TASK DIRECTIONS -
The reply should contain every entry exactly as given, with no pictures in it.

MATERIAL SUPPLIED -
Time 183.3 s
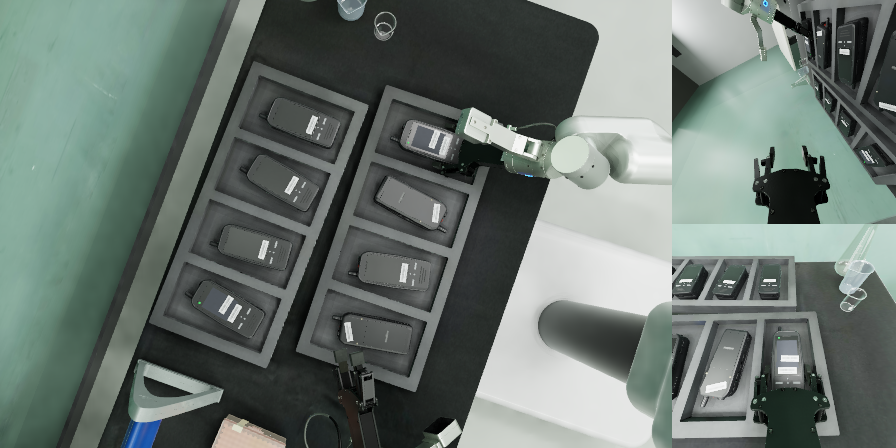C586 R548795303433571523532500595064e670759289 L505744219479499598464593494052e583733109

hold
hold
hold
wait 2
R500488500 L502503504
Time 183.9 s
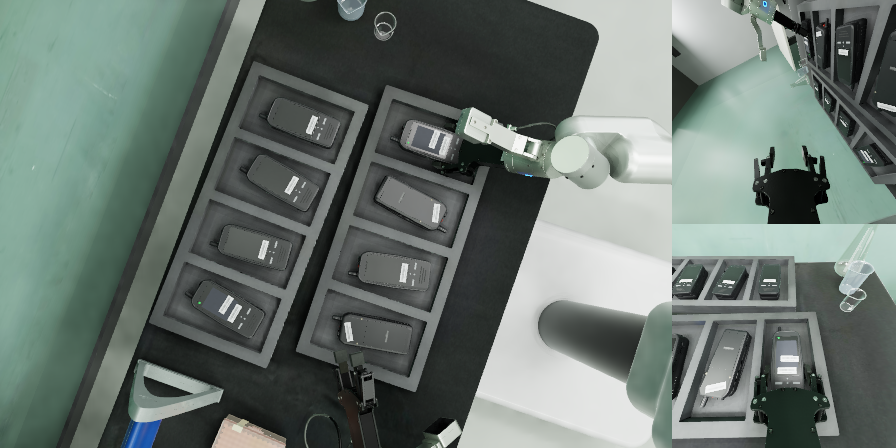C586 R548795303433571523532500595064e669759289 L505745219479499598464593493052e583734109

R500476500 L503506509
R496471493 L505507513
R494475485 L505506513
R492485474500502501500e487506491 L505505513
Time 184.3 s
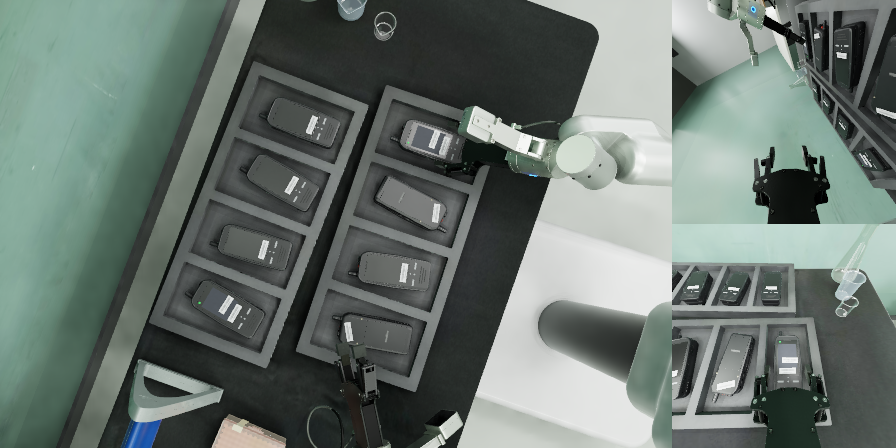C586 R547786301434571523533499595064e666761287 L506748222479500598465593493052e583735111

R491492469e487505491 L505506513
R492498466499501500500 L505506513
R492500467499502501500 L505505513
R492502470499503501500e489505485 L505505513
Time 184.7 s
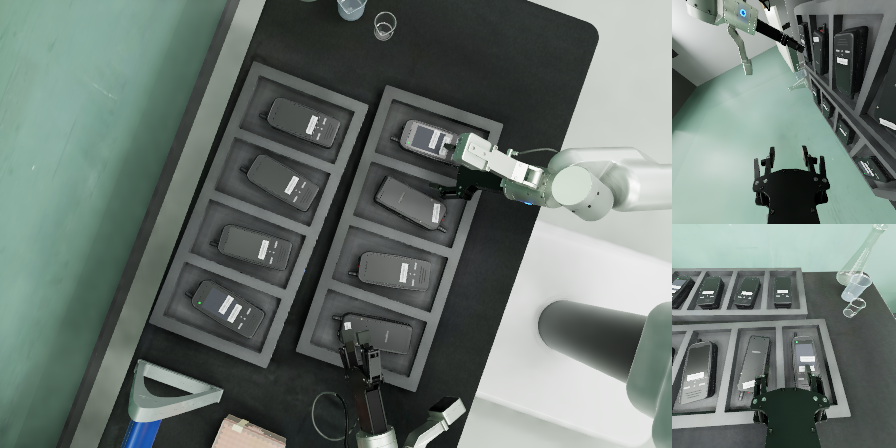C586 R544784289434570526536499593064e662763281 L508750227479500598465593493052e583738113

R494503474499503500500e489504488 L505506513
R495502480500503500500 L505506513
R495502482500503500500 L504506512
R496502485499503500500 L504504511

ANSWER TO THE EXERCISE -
Time 183.3 s
C586 R548795303433571523532500595064e670759289 L505744219479499598464593494052e583733109

hold
hold
hold
wait 2
R500488500 L502503504
Time 183.9 s
C586 R548795303433571523532500595064e669759289 L505745219479499598464593493052e583734109

R500476500 L503506509
R496471493 L505507513
R494475485 L505506513
R492485474500502501500e487506491 L505505513
Time 184.3 s
C586 R547786301434571523533499595064e666761287 L506748222479500598465593493052e583735111

R491492469e487505491 L505506513
R492498466499501500500 L505506513
R492500467499502501500 L505505513
R492502470499503501500e489505485 L505505513
Time 184.7 s
C586 R544784289434570526536499593064e662763281 L508750227479500598465593493052e583738113

R494503474499503500500e489504488 L505506513
R495502480500503500500 L505506513
R495502482500503500500 L504506512
R496502485499503500500 L504504511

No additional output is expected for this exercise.